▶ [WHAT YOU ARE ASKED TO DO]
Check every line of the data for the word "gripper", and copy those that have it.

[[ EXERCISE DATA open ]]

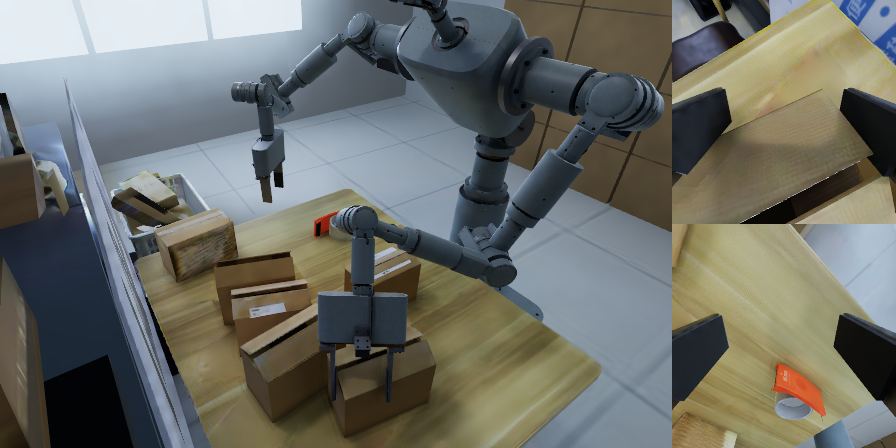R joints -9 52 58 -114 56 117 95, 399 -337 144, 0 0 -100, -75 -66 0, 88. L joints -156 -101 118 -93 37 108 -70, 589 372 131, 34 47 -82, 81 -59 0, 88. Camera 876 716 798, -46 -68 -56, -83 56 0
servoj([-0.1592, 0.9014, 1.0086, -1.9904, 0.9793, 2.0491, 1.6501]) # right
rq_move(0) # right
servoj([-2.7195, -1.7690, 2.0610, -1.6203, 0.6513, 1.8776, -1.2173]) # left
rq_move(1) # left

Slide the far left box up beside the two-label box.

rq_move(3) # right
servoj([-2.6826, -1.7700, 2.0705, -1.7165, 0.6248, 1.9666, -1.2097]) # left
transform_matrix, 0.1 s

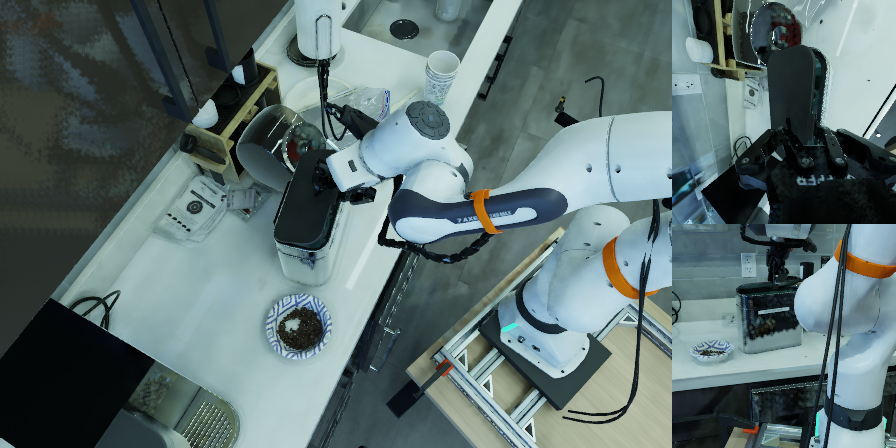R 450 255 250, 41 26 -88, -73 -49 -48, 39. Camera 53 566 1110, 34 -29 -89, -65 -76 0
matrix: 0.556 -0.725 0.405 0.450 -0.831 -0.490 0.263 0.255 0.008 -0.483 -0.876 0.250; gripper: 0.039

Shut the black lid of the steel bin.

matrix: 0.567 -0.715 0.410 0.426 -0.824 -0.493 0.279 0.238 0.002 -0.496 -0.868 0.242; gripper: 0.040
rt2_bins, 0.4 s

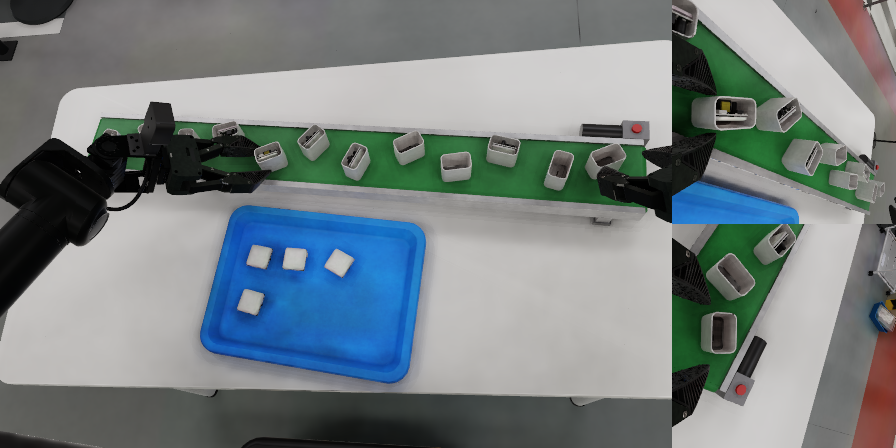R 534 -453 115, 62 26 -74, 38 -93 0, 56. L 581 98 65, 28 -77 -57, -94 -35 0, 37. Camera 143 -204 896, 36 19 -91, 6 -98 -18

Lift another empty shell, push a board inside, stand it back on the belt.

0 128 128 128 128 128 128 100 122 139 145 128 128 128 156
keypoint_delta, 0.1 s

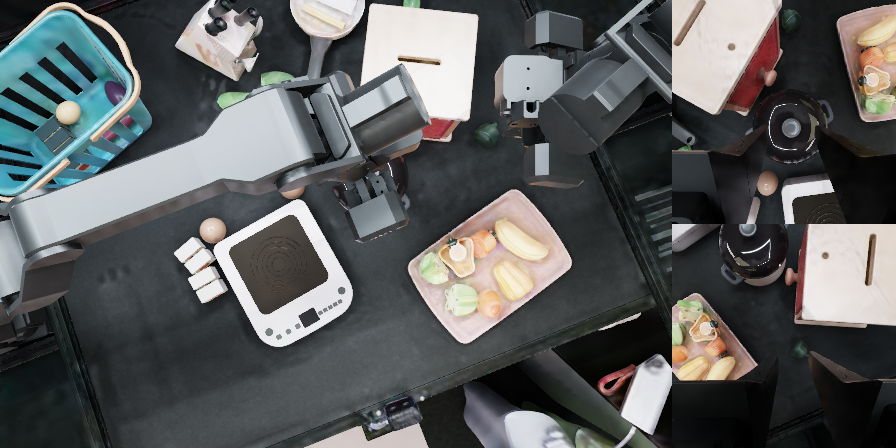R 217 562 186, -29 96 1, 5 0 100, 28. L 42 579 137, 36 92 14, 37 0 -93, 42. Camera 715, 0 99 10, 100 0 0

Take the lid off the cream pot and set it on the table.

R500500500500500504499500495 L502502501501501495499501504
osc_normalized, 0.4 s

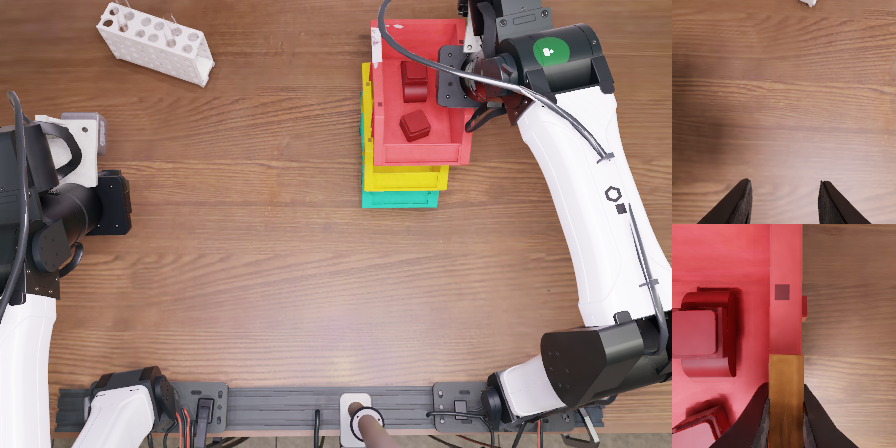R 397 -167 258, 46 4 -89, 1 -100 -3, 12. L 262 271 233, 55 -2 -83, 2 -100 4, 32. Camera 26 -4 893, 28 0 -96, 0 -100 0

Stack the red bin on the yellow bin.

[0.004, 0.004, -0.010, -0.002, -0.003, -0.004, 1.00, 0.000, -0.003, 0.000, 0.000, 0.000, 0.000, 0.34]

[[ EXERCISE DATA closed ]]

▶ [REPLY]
matrix: 0.556 -0.725 0.405 0.450 -0.831 -0.490 0.263 0.255 0.008 -0.483 -0.876 0.250; gripper: 0.039
matrix: 0.567 -0.715 0.410 0.426 -0.824 -0.493 0.279 0.238 0.002 -0.496 -0.868 0.242; gripper: 0.040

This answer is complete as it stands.